For kids there is no scarcity because everything is new to them. So in the early 60s parents would tell kids that the current hit tune came from some opera. In the 70s and 80s we could point back to the 60s and 70s for the antecedents of some groups sound. Nowadays it is almost all retro, even the guitar fuzz boxes are being made to emulate the ‘classic’ sound of those made in the late 60s and early 70s.
The UK music chart has stagnated mostly due to streaming. Everyone is playing the same tune time after time. Singles that hit the charts months ago are still in the top 40, or whatever it is called these days.
For the rest I find it odd that people only care that their access to some knock off product may be of low quality, not that it is actual a knock off. This has consequences particularly in consumer products. Because knock offs appear on the market almost with days of the official product (and sometimes before) there is a built in advertising push towards obsolescence. Its not that those trainers you bought are worn out, its that a new style has been produced, and why are there new styles coming out every few weeks? Well the manufacturers need to keep ahead of the knock offs. Its a vicious circle which results in more pollution, more stuff in landfills, and more greenhouse gasses.
I’ve ended up with counterfeit goods from Amazon twice to my knowledge. In both cases, the fulfillment was direct from China.
The first was a jeweler’s welding torch (Smith LittleTorch). The price was a little over half the other prices listed. It was a good job. The outer box was glossy and identical to the pictures of the box I’d seen on line, the foam packaging was the same shape, and the torch was generally similar… But, the foam used was a very soft, coarse foam, the normally green oxygen knob was blue, and the knurling down the body of the torch was a different length. Also, on the two smallest tip sizes, the genuine article has laser drilled sapphire orifices, the knockoff has a poorly drilled hole. It seems to work ok.

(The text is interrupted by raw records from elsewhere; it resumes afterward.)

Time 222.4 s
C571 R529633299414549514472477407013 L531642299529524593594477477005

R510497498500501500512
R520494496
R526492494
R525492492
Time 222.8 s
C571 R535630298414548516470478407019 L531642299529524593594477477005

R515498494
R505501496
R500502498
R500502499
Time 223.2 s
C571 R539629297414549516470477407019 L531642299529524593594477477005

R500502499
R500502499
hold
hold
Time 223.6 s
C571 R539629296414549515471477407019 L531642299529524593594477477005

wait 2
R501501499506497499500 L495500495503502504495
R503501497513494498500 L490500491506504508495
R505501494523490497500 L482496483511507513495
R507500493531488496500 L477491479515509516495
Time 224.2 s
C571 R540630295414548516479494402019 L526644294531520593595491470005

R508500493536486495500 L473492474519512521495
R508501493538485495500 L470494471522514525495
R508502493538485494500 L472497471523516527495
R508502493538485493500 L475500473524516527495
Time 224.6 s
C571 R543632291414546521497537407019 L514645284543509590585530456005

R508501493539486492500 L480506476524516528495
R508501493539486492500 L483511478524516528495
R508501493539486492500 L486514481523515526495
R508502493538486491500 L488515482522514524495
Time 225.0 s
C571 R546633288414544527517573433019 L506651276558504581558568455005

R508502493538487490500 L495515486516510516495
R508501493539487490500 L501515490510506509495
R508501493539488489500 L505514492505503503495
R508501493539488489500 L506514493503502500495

There are several similar torches still up on the site, such as as a “Smith New Top Gas Torch Welding Soldering Little Torch Soldering With 5 Weld Tips” with a Chinglish description. Not claiming to be a “Smith LittleTorch” anymore, but there are several low cost torches with the Smith pictures.
The second was Paw Patrol stuffed toys, Again, it was a fairly competent knockoff, but when compared to the genuine article, the stitching was significantly coarser and the label materials were a bit thinner. Other than those clues (and a long, direct from China ship), it was identical to the other stuffed toys in the series.
Amazon could put quite a dent in this if they made it clear that this was direct ship from China/Thailand/etc. without having to go to the product comparison page.